As Lars Thorsen became leader of SIAN in 2019, the group has started to repeatedly burn and desecrate the Quran at their rallies, and in front of mosques. Some days before the first Quran-burning, Thorsen was sentenced to 30 days suspended imprisonment and 20,000 NOK for hate speech in flyers distributed by the group. In 2020, Thorsen was attacked and beaten bloody and unconscious at a rally in Bergen after having called Muhammad a "depraved false prophet". Later the same year, he participated in a primetime debate show on state broadcaster NRK, in which he named some of the many Muslims he wanted to have deported from Norway.

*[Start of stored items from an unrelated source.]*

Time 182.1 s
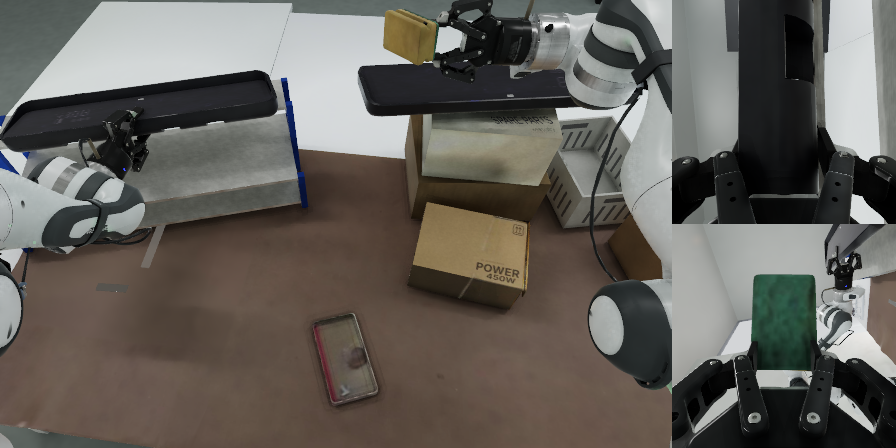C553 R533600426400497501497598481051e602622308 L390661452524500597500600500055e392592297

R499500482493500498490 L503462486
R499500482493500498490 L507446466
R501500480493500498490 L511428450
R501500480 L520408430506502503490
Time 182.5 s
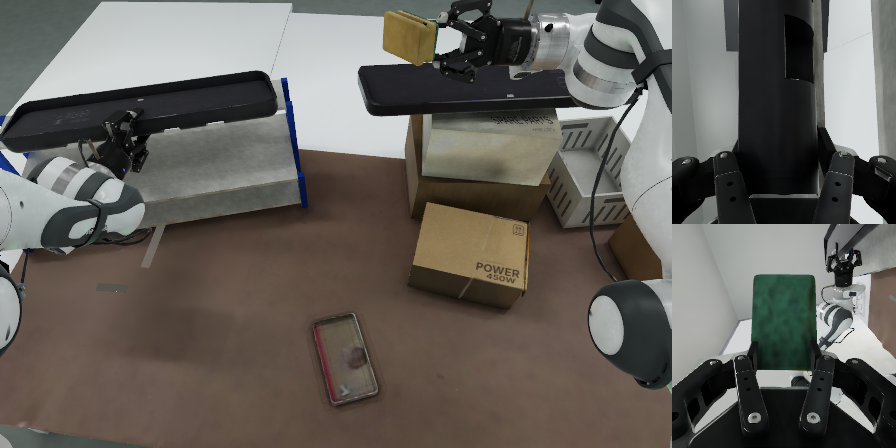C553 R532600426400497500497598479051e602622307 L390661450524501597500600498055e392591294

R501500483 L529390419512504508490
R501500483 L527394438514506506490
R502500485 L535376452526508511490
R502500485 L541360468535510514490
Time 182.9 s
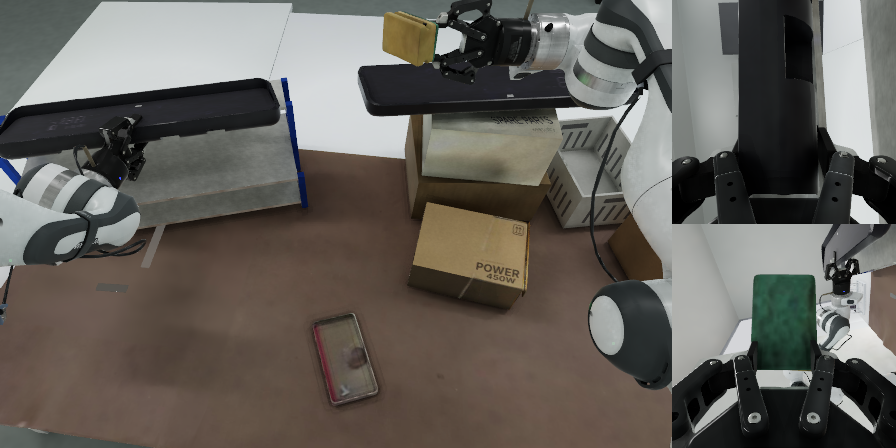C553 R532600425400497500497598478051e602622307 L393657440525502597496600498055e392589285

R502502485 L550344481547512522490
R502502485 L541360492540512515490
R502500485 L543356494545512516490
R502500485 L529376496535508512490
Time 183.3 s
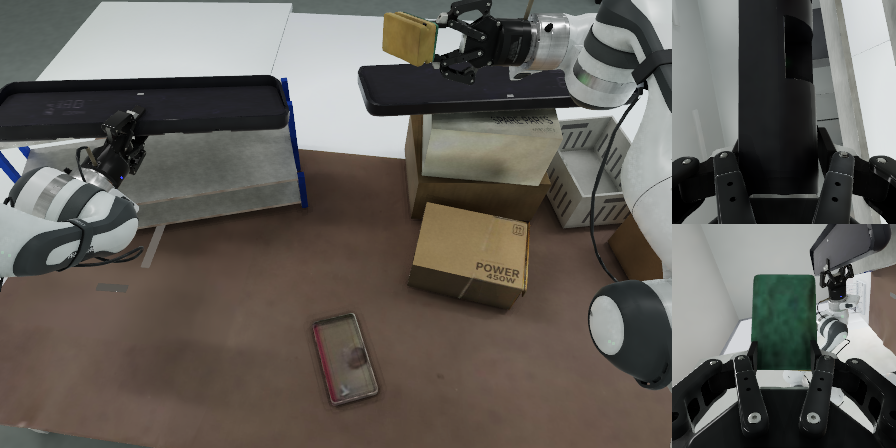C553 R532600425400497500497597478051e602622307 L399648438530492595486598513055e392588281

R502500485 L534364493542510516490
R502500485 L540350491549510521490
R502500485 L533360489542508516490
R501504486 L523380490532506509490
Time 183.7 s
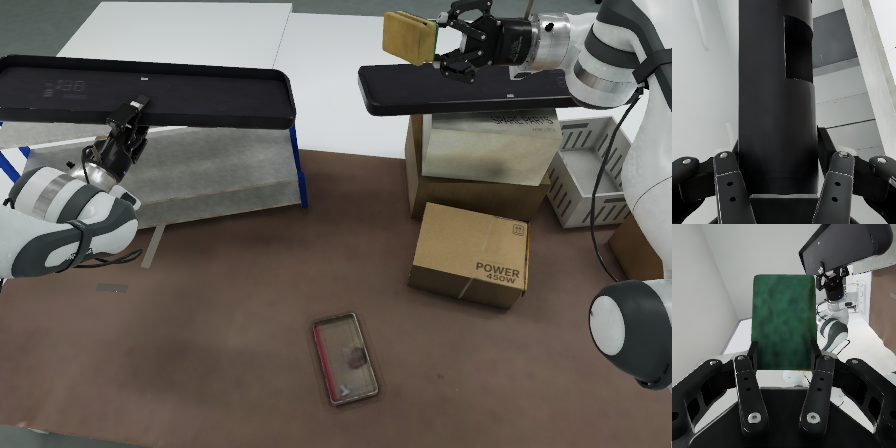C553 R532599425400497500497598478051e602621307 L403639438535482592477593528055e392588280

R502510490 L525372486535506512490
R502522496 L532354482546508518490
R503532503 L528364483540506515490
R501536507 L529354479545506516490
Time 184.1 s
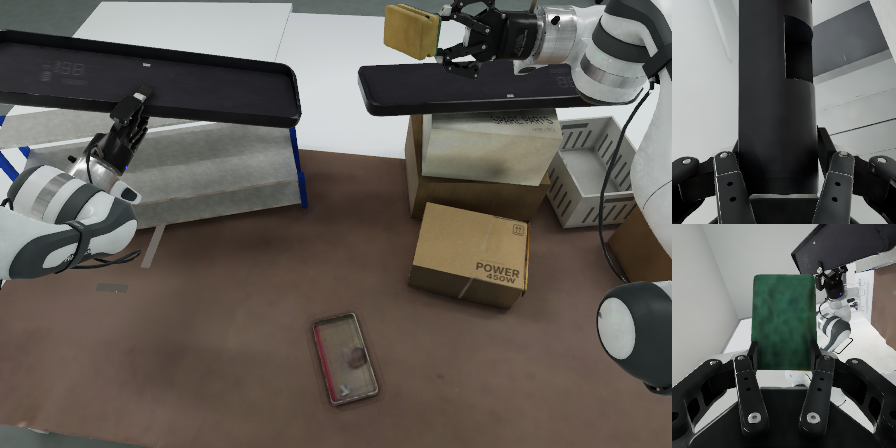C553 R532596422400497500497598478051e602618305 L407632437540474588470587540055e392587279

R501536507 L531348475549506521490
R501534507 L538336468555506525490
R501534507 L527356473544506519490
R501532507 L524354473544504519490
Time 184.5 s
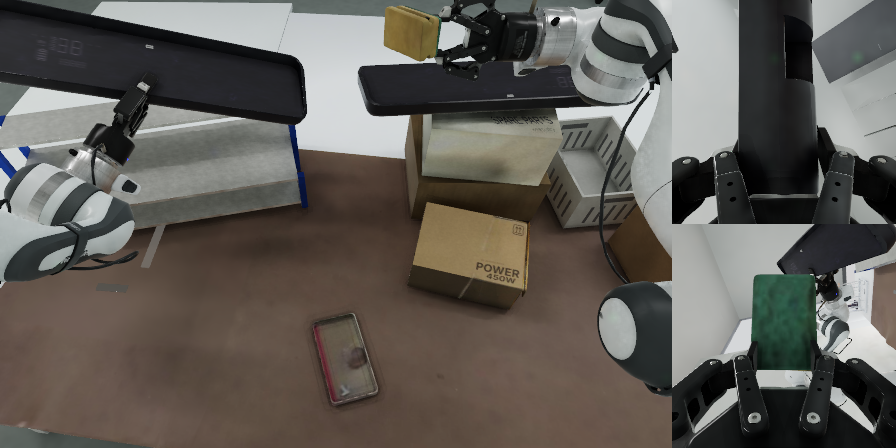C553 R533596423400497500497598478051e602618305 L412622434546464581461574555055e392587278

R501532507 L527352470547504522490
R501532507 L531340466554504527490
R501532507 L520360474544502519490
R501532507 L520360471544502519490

After a Quran-burning event in July 2022, a vehicle with five SIAN-activists including Thorsen was deliberately crashed into, causing their vehicle to be flipped around onto its roof. A woman was arrested after the attack. In October 2022, Thorsen was sentenced to three weeks in jail for having sprayed red defence spray in the face of three men at three different SIAN-rallies.

==Views by commentators==

In a comment in Aftenposten in 2004, Jahn Otto Johansen called the former FOMI "extremely Muslim-hostile." The then secretary general of the Norwegian Humanist Association, Lars Gule, has also stated that the organisation "uses a hateful and vulgar language with a clearly discriminating content." In December 2005, the court decision against NHA fell in the case of libel initiated by the leader of SIAN, Arne Tumyr, after the former chair woman of the NHA board publicly had characterised a letter to the editor from Tumyr as "racist". Ingunn Økland of Aftenposten has criticised the use both by SIAN and its opponents of labelling each other "Nazi" in the Islam debate.

On the other hand, Iraqi refugee and writer Walid al-Kubaisi has made appearances in the organisation, and in the feature story "Norway for Norwegians" (Norge for nordmenn) in Klassekampen in 2005 stated that "the forum showed a variation of thoughts and opinions within the frame of fear of Islamism. The fear of Islamism is healthy and legitimate for the population of Europe, and in the Muslim world."